我们在ImageNet大规模视觉识别挑战赛2014(ILSVRC14)上提出了一种代号为Inception的深度卷积神经网络结构,并在分类和检测上取得了新的最好结果。这个架构的主要特点是提高了网络内部计算资源的利用率。通过精心的手工设计,我们在增加了网络深度和广度的同时保持了计算预算不变。为了优化质量,架构的设计以赫布理论和多尺度处理直觉为基础。我们在ILSVRC14提交中应用的一个特例被称为GoogLeNet,一个22层的深度网络,其质量在分类和检测的背景下进行了评估。

1. Introduction

In the last three years, our object classification and detection capabilities have dramatically improved due to advances in deep learning and convolutional networks [10]. One encouraging news is that most of this progress is not just the result of more powerful hardware, larger datasets and bigger models, but mainly a consequence of new ideas, algorithms and improved network architectures. No new data sources were used, for example, by the top entries in the ILSVRC 2014 competition besides the classification dataset of the same competition for detection purposes. Our GoogLeNet submission to ILSVRC 2014 actually uses 12 times fewer parameters than the winning architecture of Krizhevsky et al [9] from two years ago, while being significantly more accurate. On the object detection front, the biggest gains have not come from naive application of bigger and bigger deep networks, but from the synergy of deep architectures and classical computer vision, like the R-CNN algorithm by Girshick et al [6].

1. 引言

过去三年中,由于深度学习和卷积网络的发展[10],我们的目标分类和检测能力得到了显著提高。一个令人鼓舞的消息是,大部分的进步不仅仅是更强大硬件、更大数据集、更大模型的结果,而主要是新的想法、算法和网络结构改进的结果。例如,ILSVRC 2014竞赛中最靠前的输入除了用于检测目的的分类数据集之外,没有使用新的数据资源。我们在ILSVRC 2014中的GoogLeNet提交实际使用的参数只有两年前Krizhevsky等人[9]获胜结构参数的1/12,而结果明显更准确。在目标检测前沿,最大的收获不是来自于越来越大的深度网络的简单应用,而是来自于深度架构和经典计算机视觉的协同,像Girshick等人[6]的R-CNN算法那样。

Another notable factor is that with the ongoing traction of mobile and embedded computing, the efficiency of our algorithms —— especially their power and memory use —— gains importance. It is noteworthy that the considerations leading to the design of the deep architecture presented in this paper included this factor rather than having a sheer fixation on accuracy numbers. For most of the experiments, the models were designed to keep a computational budget of 1.5 billion multiply-adds at inference time, so that the they do not end up to be a purely academic curiosity, but could be put to real world use, even on large datasets, at a reasonable cost.

另一个显著因素是随着移动和嵌入式设备的推动,我们的算法的效率很重要——尤其是它们的电力和内存使用。
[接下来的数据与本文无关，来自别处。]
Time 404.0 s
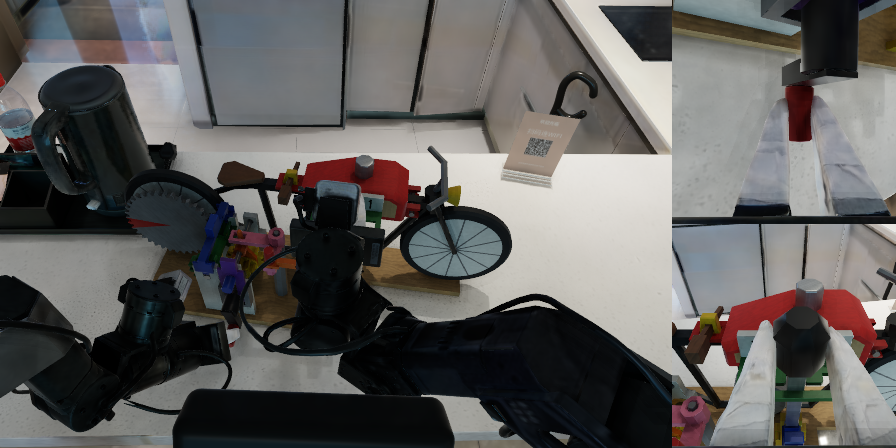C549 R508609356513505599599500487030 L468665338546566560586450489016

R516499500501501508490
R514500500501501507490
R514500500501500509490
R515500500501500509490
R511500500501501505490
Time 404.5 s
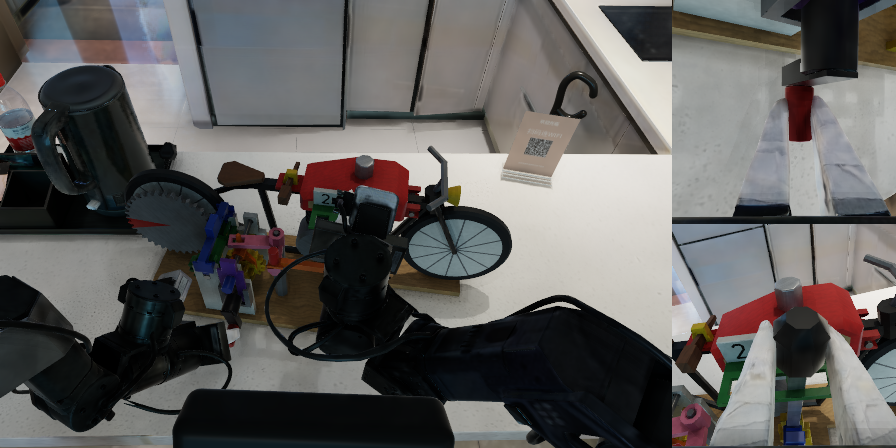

值得注意的是,正是包含了这个因素的考虑才得出了本文中呈现的深度架构设计,而不是单纯的为了提高准确率。对于大多数实验来说,模型被设计为在一次推断中保持15亿乘加的计算预算,所以最终它们不是单纯的学术好奇心,而是能在现实世界中应用,甚至是以合理的代价在大型数据集上使用。
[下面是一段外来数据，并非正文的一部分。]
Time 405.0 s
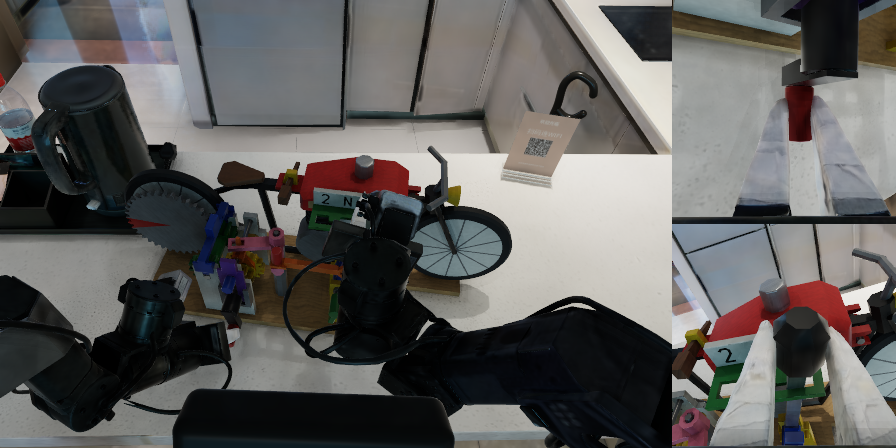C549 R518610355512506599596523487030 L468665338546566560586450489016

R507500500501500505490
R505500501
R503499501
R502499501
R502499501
In this paper, we will focus on an efficient deep neural network architecture for computer vision, codenamed Inception, which derives its name from the Network in network paper by Lin et al [12] in conjunction with the famous “we need to go deeper” internet meme [1]. In our case, the word “deep” is used in two different meanings: first of all, in the sense that we introduce a new level of organization in the form of the “Inception module” and also in the more direct sense of increased network depth. In general, one can view the Inception model as a logical culmination of [12] while taking inspiration and guidance from the theoretical work by Arora et al [2]. The benefits of the architecture are experimentally verified on the ILSVRC 2014 classification and detection challenges, where it significantly outperforms the current state of the art.
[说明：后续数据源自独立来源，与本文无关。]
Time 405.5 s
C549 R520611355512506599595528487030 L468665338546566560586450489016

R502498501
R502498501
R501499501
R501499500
在本文中,我们将关注一个高效的计算机视觉深度神经网络架构,代号为Inception,它的名字来自于Lin等人[12]网络论文中的Network与著名的“we need to go deeper”网络迷因[1]的结合。在我们的案例中,单词“deep”用在两个不同的含义中:首先,在某种意义上,我们以“Inception module”的形式引入了一种新层次的组织方式,在更直接的意义上增加了网络的深度。一般来说,可以把Inception模型看作论文[12]的逻辑顶点同时从Arora等人[2]的理论工作中受到了鼓舞和引导。这种架构的好处在ILSVRC 2014分类和检测挑战赛中通过实验得到了验证,它明显优于目前的最好水平。

Starting with LeNet-5 [10], convolutional neural networks (CNN) have typically had a standard structure —— stacked convolutional layers (optionally followed by contrast normalization and max-pooling) are followed by one or more fully-connected layers. Variants of this basic design are prevalent in the image classification literature and have yielded the best results to-date on MNIST, CIFAR and most notably on the ImageNet classification challenge [9, 21]. For larger datasets such as Imagenet, the recent trend has been to increase the number of layers [12] and layer size [21, 14], while using dropout [7] to address the problem of overfitting.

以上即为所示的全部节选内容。